Que Paulo teria ido lá antes da escrita de 2Co se percebe em 2Co 13:1, quando fala de uma "terceira vez" que irá ter com eles. Que houve uma crise pessoal entre Paulo e um membro ofensor é um ponto difícil de refutar. Depois de muita leitura e revisão, até em Ellen White, concluo:
Logo no fim, em 13:1 Paulo fala de uma terceira ida a Corinto. Então, de fato, ele teria ido lá pelo menos duas vezes antes da escrita de 2Co: Uma ida no início da igreja relatado em At 18 e outra ida cuja data não está definida, mas cabe perfeitamente no intervalo das Cartas canônicas.
Também parece que 1Co foi antecedida por uma carta anterior (Carta A) citada em 1Co 5:9 ("já em carta vos escrevi..."). Após o envio da primeira correspondência, Paulo teria recebido uma carta resposta, citada em 1Co 7:1 ("quanto ao que me escrevestes..."). Assim, 1Co seria não a primeira, mas uma segunda Carta (Carta B) de Paulo aos coríntios.
É fato e não suposição uma segunda ida, causando alguns estranhamentos, que serão tratados com uma "Carta de lágrimas" (Carta C) citada em 2Co 2:4, na qual Paulo pedia soluções prontas da comunidade coríntia. Conforme Paulo mesmo reconhece, houve atendimento das recomendações apostólicas e após a punição da maioria sobre o ofensor, era o momento da reconciliação.
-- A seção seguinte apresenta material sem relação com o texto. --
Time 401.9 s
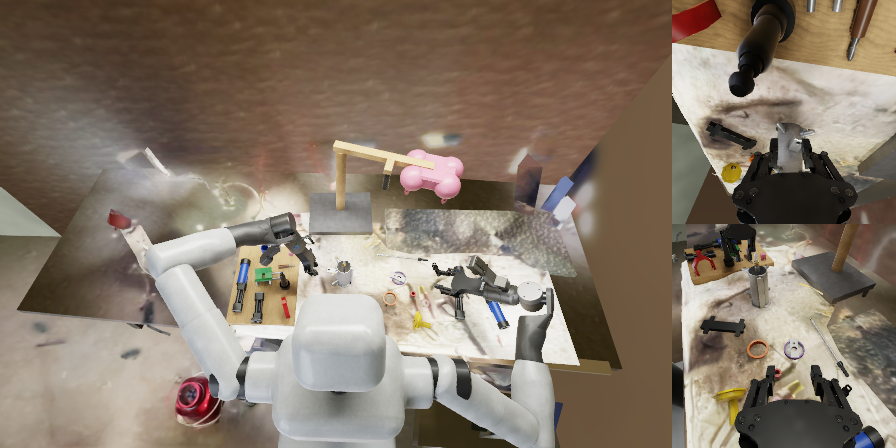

Desse modo, 2Co (Carta D), poderia ter sido uma quarta Carta, senão uma edição de duas Cartas numa só (não creio mas é suposto em Bruce). As possibilidades variam. Mas pelo que se pode deduzir, ficaria assim:
1. Paulo vai a Corinto e funda a igreja (At 18);
2. Envia uma Carta A (1Co 5:9);
3. Recebe uma Carta resposta com questionamentos da igreja sobre alguns problemas internos (1Co 7:1);
4. Paulo envia uma Carta B que é a 1Corintios;
5. Paulo vai a Corinto resolver dilemas causados pela Carta B e há constrangimentos (2Co 2:5). Essa seria uma ida antes da "terceira vez", mencionada em 2Co 13:1;
6. Paulo envia uma terceira Carta, que é a "Carta de lágrimas" (Carta C) para resolver o dilema (2Co 2:4);
7. O dilema foi resolvido e há a quarta Carta, reparando os danos, que é 2Corintios (Carta D).
Segundo essa cronologia, houve pelo menos quatro Cartas e duas idas antes da escrita de 2Co. Dessas Cartas, duas ficaram desaparecidas e duas foram preservadas, as canônicas. Pelo menos é assim que entendo e se pode deduzir do caso do estranhamento citado em 2Co 2:1-11. Mas são apenas apontamentos.
Fica a lição de que os membros da igreja de Cristo precisam viver em unidade e respeito às autoridades instituídas. Além disso, esse incidente revela que tanto tolerância quanto disciplina são elementos necessários para o desenvolvimento saudável de uma comunidade.